INTERNET
La guerra asimmetrica
Google sfida la Cina, togliendo i filtri al motore di ricerca. Sembra un nuovo conflitto tra l'occidente delle libertà e l'oriente dalla censura. Ma in realtà gli eserciti in campo sono altri. E, sorpresa, non è detto che i buoni siamo noi
di Massimo Balducci
In Italia ci sono 12 milioni di abbonati a internet, in Germania 23, negli Stati Uniti 79. In Cina ve ne sono attualmente 83, per un bacino complessivo di utenti stimato - e sono stime per difetto - in 384 milioni di persone: la Repubblica Popolare è dunque già oggi il più grande utilizzatore del web a livello mondiale. Ma per il web la Cina è allo stesso tempo qualcosa di simile al Diavolo: è il paese che con più tenacia (e fino ad oggi, efficienza) vi ha applicato il modello del controllo autoritario, della censura politica e del contenuto filtrato. Tanto che lo stesso colosso di Google, quando nel 2006 iniziò ad operare qui, dovette piegarsi alle leggi locali accettando un compromesso assai indigesto: da quattro anni gli utenti cinesi possono sì usare il motore di ricerca, ma "ripulito" di tutte le informazioni sgradite al governo (Dalai Lama e massacro di Tienanmen, tanto per dire i casi più celebri).
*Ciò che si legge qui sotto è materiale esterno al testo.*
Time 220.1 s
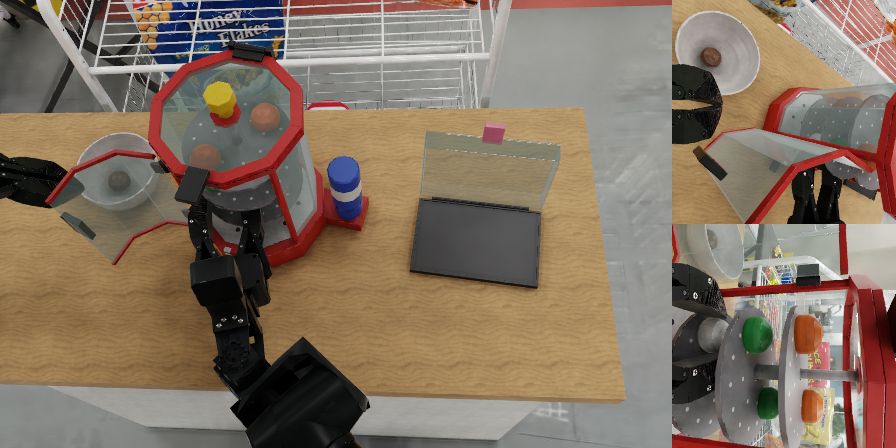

Da qualche giorno però il rapporto fra Google e la Cina è sulle prime pagine dei giornali, essendo precipitato in seguito a certi strani episodi avvenuti a metà dicembre. Secondo Google c'è stata una serie di attacchi informatici ai propri server eseguiti da hacker cinesi - verosimilmente per ordine del regime - al fine di intrufolarsi nella posta elettronica di alcuni attivisti dissidenti. Pechino naturalmente smentisce tutto, del resto non ci sono prove, ma l'azienda californiana ha deciso comunque di attuare una rappresaglia clamorosa rimuovendo i filtri al proprio motore di ricerca: che dunque dal 12 gennaio si sta mostrando ai cinesi in versione per così dire integrale, col Dalai Lama e tutto il resto, palesemente fuorilegge e dunque in attesa che le autorità (a meno di ripensamenti da una parte o dall'altra) provvedano ad oscurarlo in blocco.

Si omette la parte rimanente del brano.